FIRST SUNDAY OF ADVENT (2022)
Readings:
Isaiah 2:1-5
Psalms 122:1-9
Romans 13:11-14
Matthew 24:37-44
Happy New Year! It does not feel like the end of the calendar year, when millions of people will wear funny hats and glasses, gather in public places to watch spectacular fireworks displays, and be entertained by countless celebrities and performers. Nevertheless, it is the Church’s New Year, and we begin with the great season of Advent, a time when we focus on preparing for Jesus’ birth on Christmas, and for Jesus coming again at the end of time. The exaltation of Jerusalem, God’s holy city, sets the eschatological tone in our first reading from Isaiah which will hang like a haze over the earthly details of Jesus’ birth. The responsorial psalm highlights the importance of Jerusalem for the Jewish people.
Our second reading from Romans, should remind us of Paul’s letter to the Thessalonians, where Paul is trying to get the Thessalonians back to work, for they were so convinced that Jesus was coming a second time that they just sat back and waited for His arrival. In Romans, a letter written several decades after Thessalonians, Paul is trying to get the Roman community to behave, because their salvation now “was nearer than when they first believed.” The “day of Christ’s (second) coming is at hand,” says Paul. They must change their behavior, and “put on the Lord Jesus Christ, and make no provisions for the desire of the flesh.”

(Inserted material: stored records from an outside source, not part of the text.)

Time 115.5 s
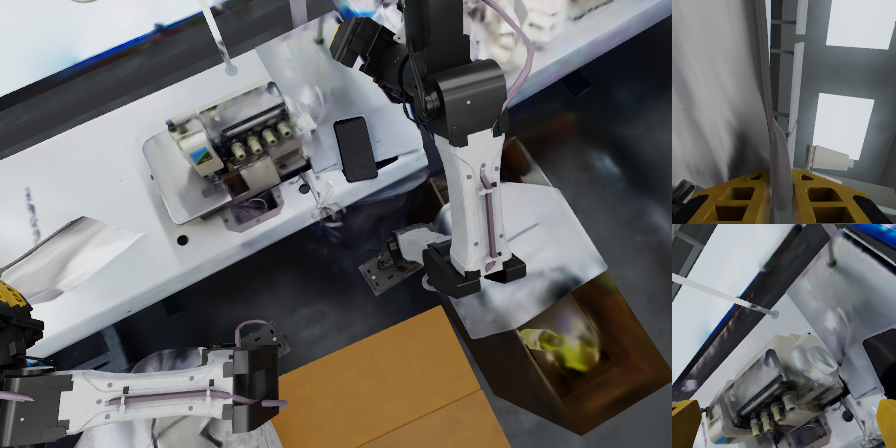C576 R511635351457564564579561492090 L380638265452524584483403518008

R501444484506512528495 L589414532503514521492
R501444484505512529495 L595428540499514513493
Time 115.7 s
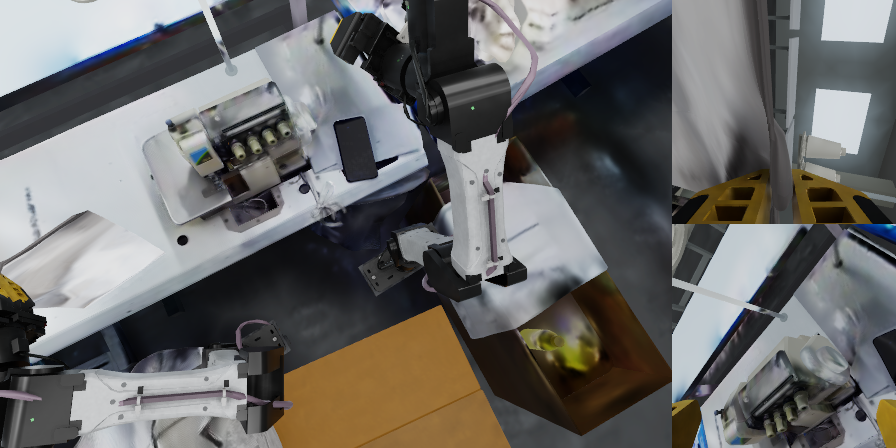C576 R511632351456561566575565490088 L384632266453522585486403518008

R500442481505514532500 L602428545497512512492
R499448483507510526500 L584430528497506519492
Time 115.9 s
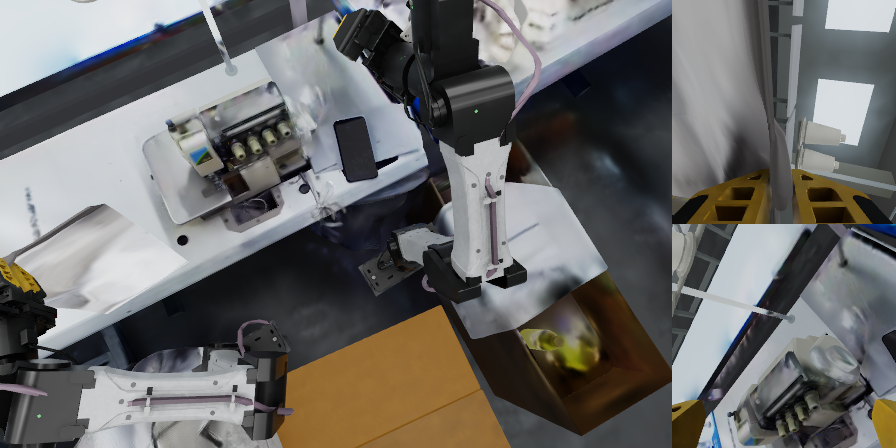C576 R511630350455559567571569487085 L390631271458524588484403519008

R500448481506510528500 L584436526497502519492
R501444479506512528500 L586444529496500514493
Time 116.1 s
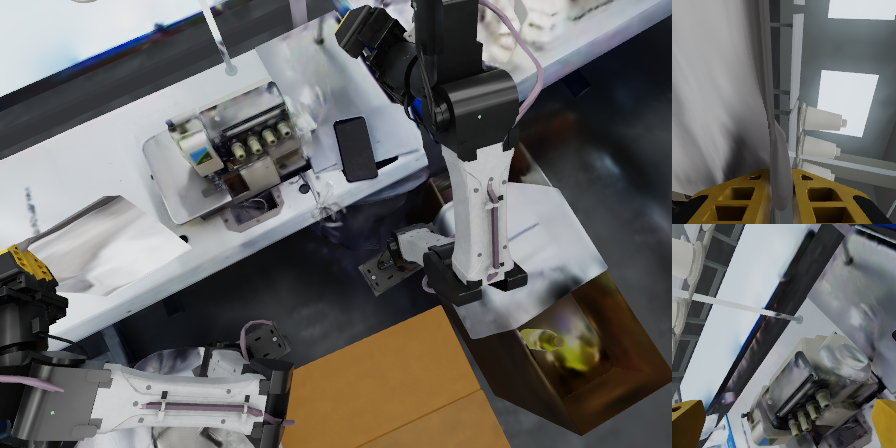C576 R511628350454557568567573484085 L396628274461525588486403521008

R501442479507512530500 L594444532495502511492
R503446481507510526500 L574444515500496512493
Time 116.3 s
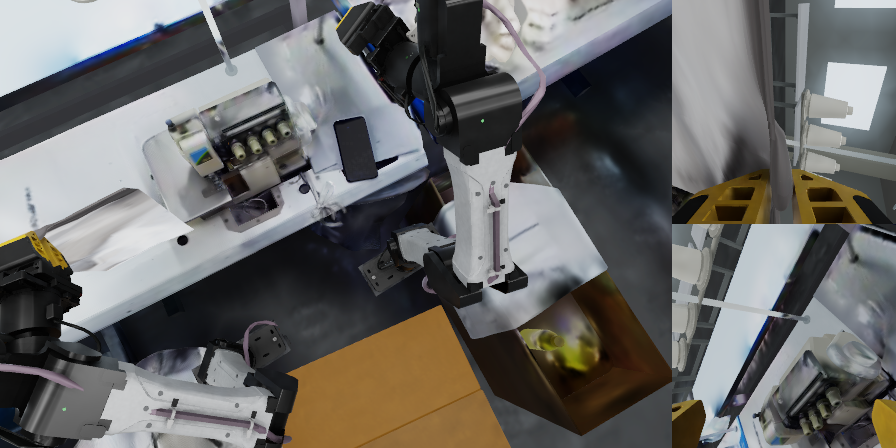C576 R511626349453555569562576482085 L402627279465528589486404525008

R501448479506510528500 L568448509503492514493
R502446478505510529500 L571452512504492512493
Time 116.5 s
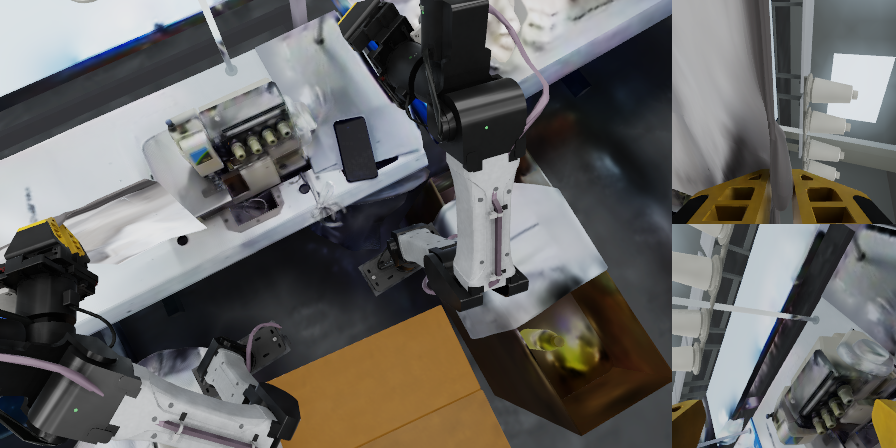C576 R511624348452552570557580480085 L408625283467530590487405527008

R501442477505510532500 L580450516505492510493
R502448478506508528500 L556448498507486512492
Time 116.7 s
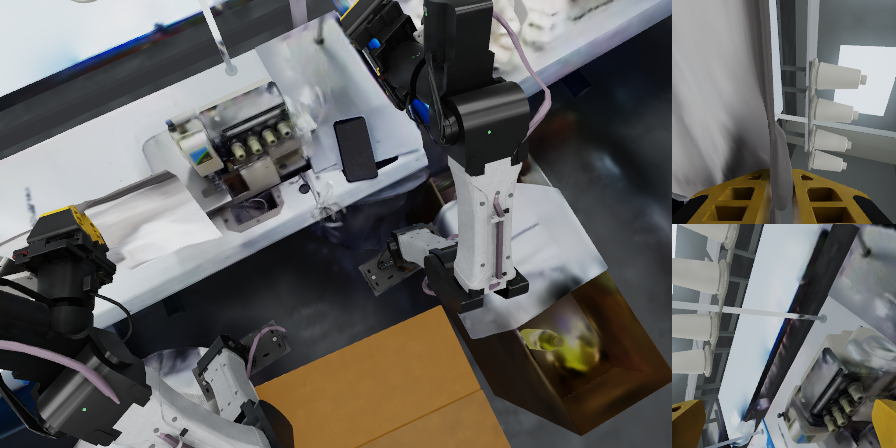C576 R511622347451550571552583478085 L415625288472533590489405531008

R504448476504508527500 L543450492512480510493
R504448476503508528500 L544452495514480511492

Our gospel reading comes from Matthew, and not from his beautiful infancy narratives which we will hear proclaimed often in the Christmas season. No, the passage is from the latter part of his gospel where Jesus is speaking about His own second coming. His message is one of vigilance, be ready, “stay awake.” Shortly before His own death, Jesus gives testimony to a central tenet of our faith, that He will come again. He tells His disciples, “you also must be prepared, for at an hour you do not expect, the Son of Man will come.”

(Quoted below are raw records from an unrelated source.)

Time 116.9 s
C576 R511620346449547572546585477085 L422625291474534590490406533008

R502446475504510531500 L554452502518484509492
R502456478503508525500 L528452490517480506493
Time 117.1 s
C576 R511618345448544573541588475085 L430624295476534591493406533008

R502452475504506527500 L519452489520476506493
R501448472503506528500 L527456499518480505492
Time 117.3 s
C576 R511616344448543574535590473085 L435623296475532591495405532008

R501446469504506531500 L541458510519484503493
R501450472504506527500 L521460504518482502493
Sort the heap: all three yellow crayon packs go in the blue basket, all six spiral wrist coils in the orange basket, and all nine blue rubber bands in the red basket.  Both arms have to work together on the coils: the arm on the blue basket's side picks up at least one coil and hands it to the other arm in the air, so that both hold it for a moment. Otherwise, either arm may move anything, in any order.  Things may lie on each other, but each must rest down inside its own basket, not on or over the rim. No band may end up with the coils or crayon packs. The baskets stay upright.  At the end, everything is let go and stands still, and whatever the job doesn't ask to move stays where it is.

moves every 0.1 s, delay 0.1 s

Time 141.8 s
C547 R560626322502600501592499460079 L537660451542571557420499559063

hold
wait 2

There is beauty in the new liturgical year’s allowance of a time to get prepared, whether we are preparing for the birth of our Savior at Christmas, or whether it is Christ’s second coming we are preparing for, or even our own leaving of this world for the next. We are assured that it is all going to happen. It is up to us to make the effort to be prepared. And how do we prepare? We do not become saints overnight, but with God’s help and grace we do the best we can to do things that are going to bring us closer to the kind of holiness that characterizes the saints, a holiness that was often flawed. There is a big difference between striving for perfection, and thinking of ourselves as perfect. Indeed, the knowledge of our own imperfections is the beginning of God having an opportunity for breaking open our hardened hearts and placing the love of God there. Like the Roman’s we must “put on the Lord Jesus Christ.” The more we look like Jesus, by living as He taught us, the more people will know us as genuinely Christian “by our love, by our love, yes they’ll know we are Christians by our love.”